- Born: 1983 (age 42–43) France
- Education: École Émile Cohl La Poudrière
- Occupations: Director, animator, illustrator, educator
- Known for: Abuela Grillo (2009)

= Denis Chapon =

Denis Chapon (born 1983) is a French animated film director, animator, illustrator, and teacher.

He is primarily known for co-directing the socially focused short film Abuela Grillo (2009), and for his work in animation training and international collaboration, particularly in Denmark and Bolivia.

== Biography ==
Denis Chapon was born in France in 1983. He grew up on a traditional farm (mas) in the Cévennes region, where he developed an early affinity for observational drawing and fauna.

=== Education ===
He completed his animation training in France:
- Lycée des Arts Appliqués de Nîmes (cartoon drawing).
- École Émile Cohl in Lyon, where he graduated in 2005.
- La Poudrière in Valence, Drôme, the European Animated Film School, from which he graduated in 2007 with the film Babette La Coquillette.

After graduating in 2007, he moved to Denmark to develop animated TV series and films. He worked as an illustrator, animator, and teacher at The Animation Workshop in Viborg, Denmark, where he regularly taught animation until 2021. He also taught in Africa and South America. In 2021, he returned to France to focus on teaching and independent animation directing.

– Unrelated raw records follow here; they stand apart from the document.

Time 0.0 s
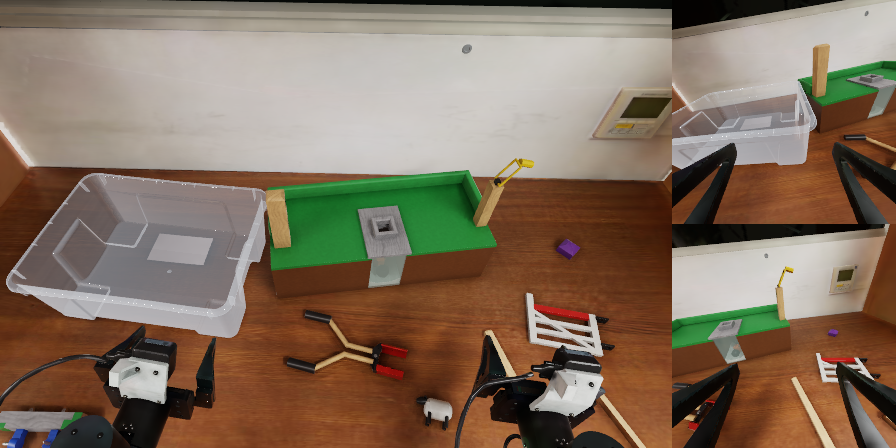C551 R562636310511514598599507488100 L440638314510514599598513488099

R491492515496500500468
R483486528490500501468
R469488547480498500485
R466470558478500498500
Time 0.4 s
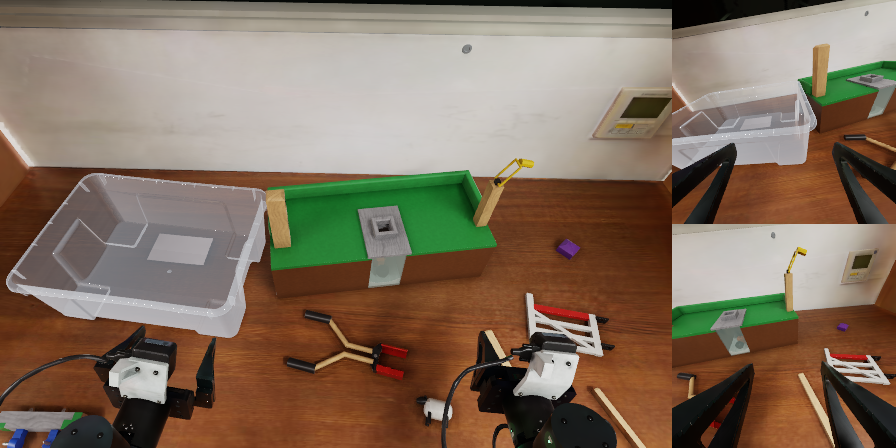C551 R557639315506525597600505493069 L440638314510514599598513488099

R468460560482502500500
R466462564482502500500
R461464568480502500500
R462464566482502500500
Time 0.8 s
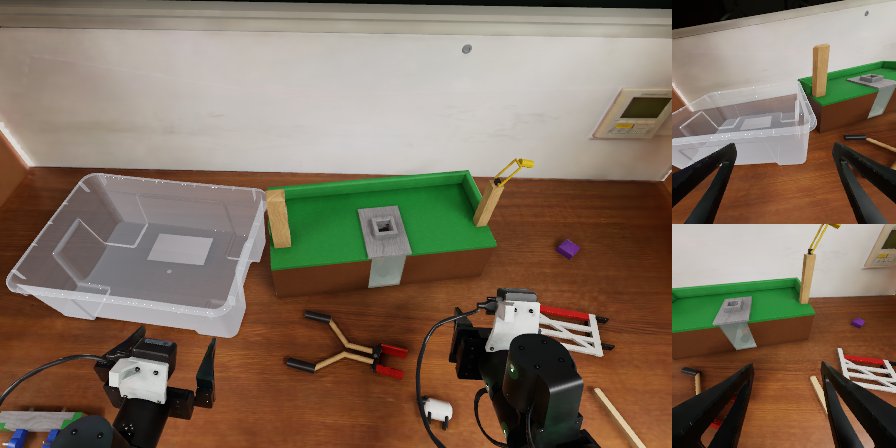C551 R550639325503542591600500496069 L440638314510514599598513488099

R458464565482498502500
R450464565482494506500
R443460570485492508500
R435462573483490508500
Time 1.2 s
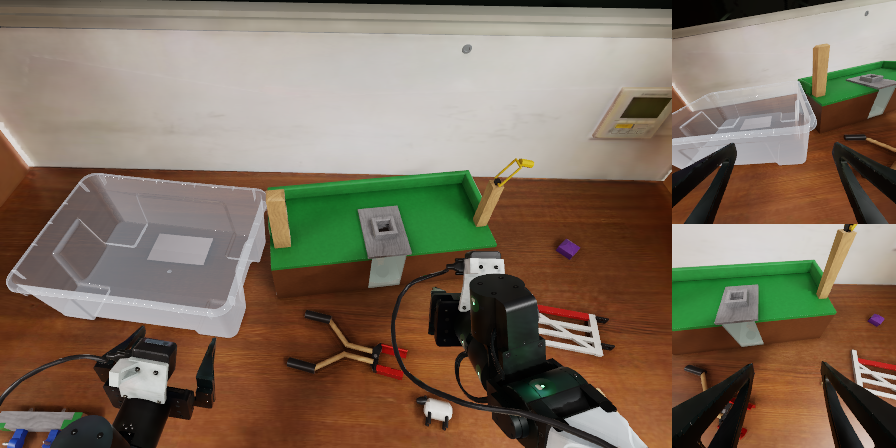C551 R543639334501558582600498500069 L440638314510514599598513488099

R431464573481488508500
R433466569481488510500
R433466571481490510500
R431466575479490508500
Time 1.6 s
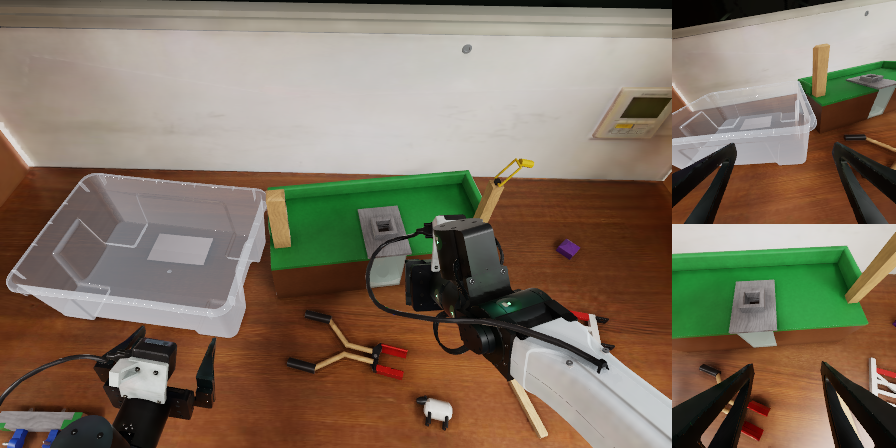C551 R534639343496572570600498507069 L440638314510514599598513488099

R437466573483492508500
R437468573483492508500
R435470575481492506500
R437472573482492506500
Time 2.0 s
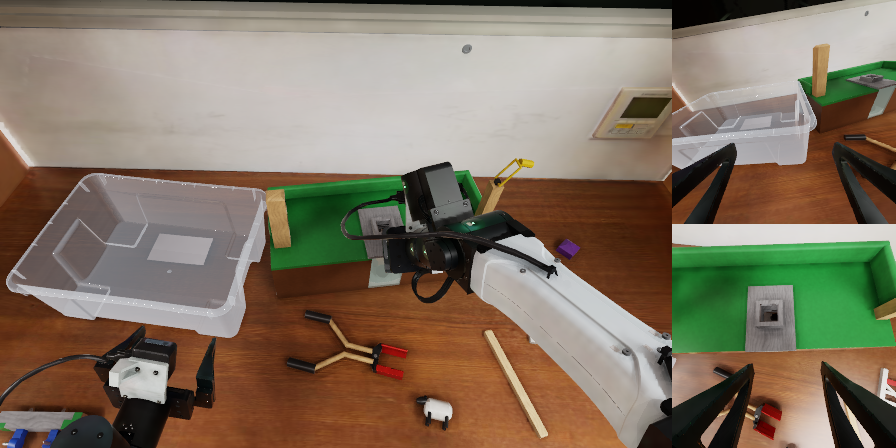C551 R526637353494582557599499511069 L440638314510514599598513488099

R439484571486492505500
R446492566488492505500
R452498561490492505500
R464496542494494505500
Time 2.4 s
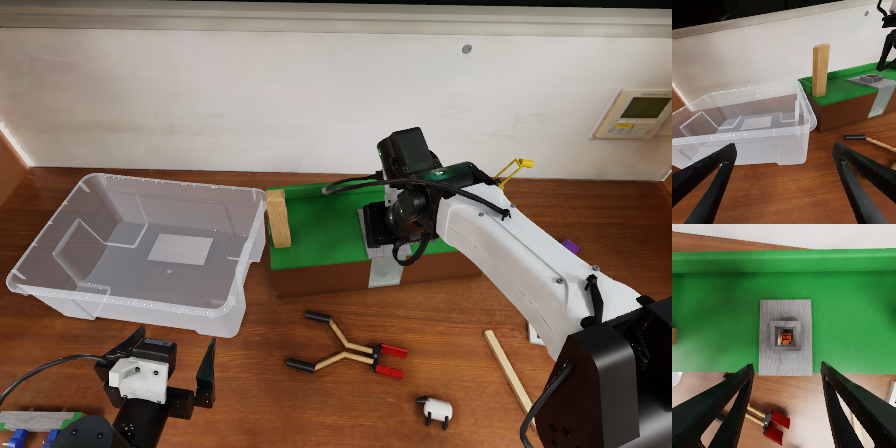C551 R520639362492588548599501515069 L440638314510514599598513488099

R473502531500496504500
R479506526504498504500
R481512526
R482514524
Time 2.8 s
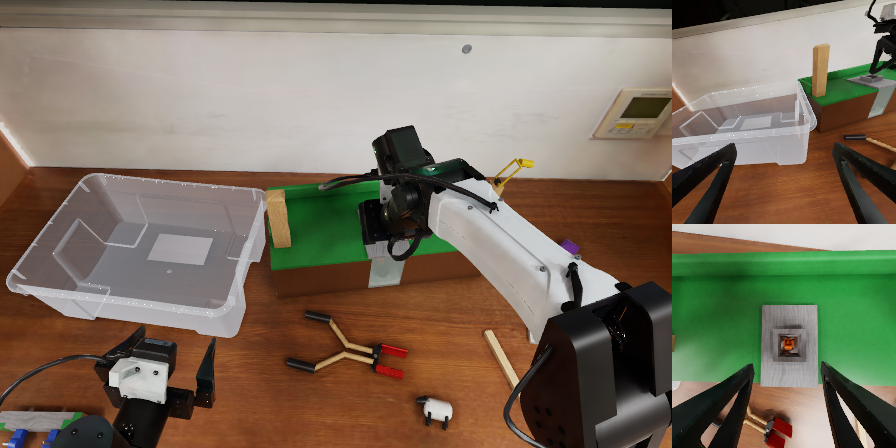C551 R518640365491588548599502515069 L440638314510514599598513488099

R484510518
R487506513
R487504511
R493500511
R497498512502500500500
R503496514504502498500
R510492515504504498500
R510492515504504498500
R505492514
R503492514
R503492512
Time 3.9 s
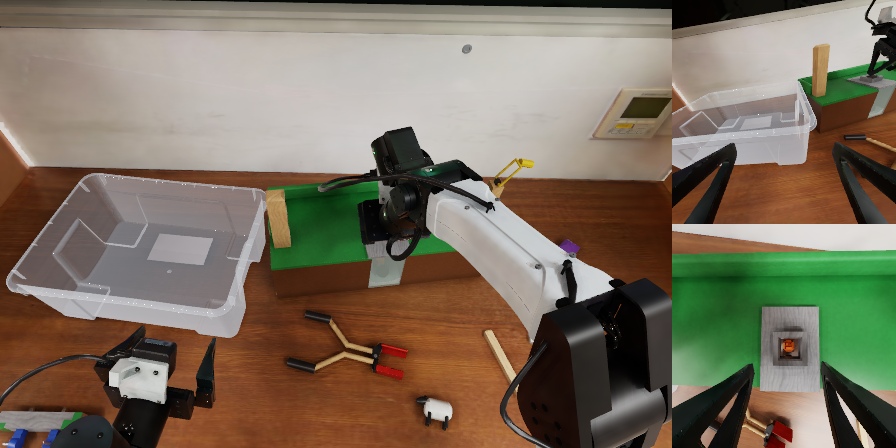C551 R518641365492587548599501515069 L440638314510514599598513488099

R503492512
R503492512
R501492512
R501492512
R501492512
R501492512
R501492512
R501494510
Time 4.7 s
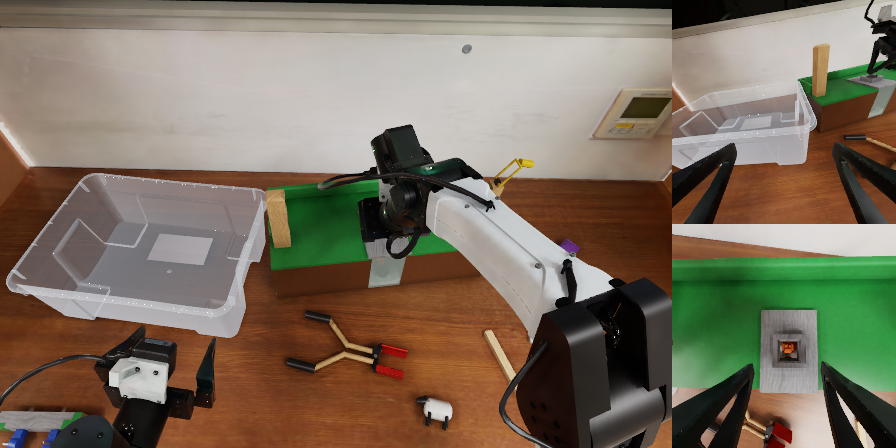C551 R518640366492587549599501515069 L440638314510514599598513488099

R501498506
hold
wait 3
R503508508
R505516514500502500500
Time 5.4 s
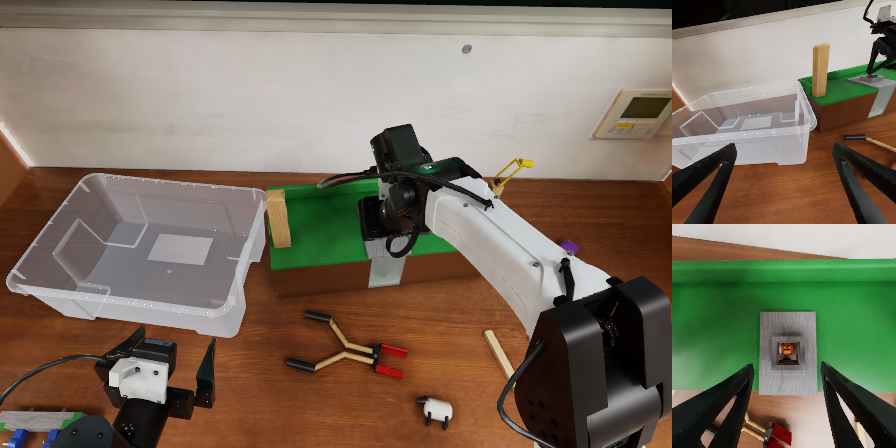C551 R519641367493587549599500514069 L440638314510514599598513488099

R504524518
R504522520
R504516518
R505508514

=== Career and International Collaboration ===
A fundamental part of Chapon's career has centered on developing training programs in animation techniques in countries with limited industry experience, such as Burkina Faso and Bolivia.

In 2017, Chapon created and directed the Andimation project with support from UNESCO, aiming to promote the animation industry in the Andean region. He has been a key promoter of programs that seek to train local artists.

==== Abuela Grillo (2009) ====
His most well-known work is the short film Abuela Grillo (Grandmother Cricket), which he co-directed with a team of Bolivian animators. The film, based on the Ayoreo legend of Direjná, the owner of the water, addresses the privatization of water and the defense of natural resources.

The project was an initiative of The Animation Workshop which provided scholarships for eight Bolivian animators to produce the film in Denmark under Chapon's direction. The team of Bolivian animators included: Cecilia Delgado, Miguel Sequeiros, Milton Salazar, Susana Villegas, Alejandro Salazar (Al-Azar), Rubén Rocha, Salvador Pérez, and Mauricio Toledo.

The short film has been screened at numerous international festivals and environmental conferences.

==== Contaminated Stories ====
Chapon also co-directed the animated short film series Contaminated Stories (Contes toxiques) with the Bolivian cartoonist Alejandro Salazar (Al-Azar). This collection of five chapters presents an ironic view of human behaviors that threaten existence.

=== Illustration and Publishing Work ===
As an illustrator, Chapon is the author of the flip-books series Flips Parades for the French publisher FLBLB. The books focus on the nuptial parade of endangered animals, such as the Blue whale, Hummingbird, and Giant tortoise, using watercolor on rag paper. His work seeks to raise awareness of species extinction caused by human activities, drawing parallels between animal and human courtship rituals.

In 2020, the story of *Abuela Grillo* was adapted and published as an illustrated book.

== Selected filmography ==
- 4L Love (Graduation short film, 2005) - Director/Animator
- Babette La Coquillette (Graduation short film, 2007) - Director/Animator
- Abuela Grillo (Short film, 2009) - Director.
- 12 Drawings A Day (Experimental short film, Denmark, 2011) - Director/Animator
- L'odeur de la forêt (Short film, 2011) - Animator
- Contaminated Stories (Contes toxiques) (Short film series) - Co-director.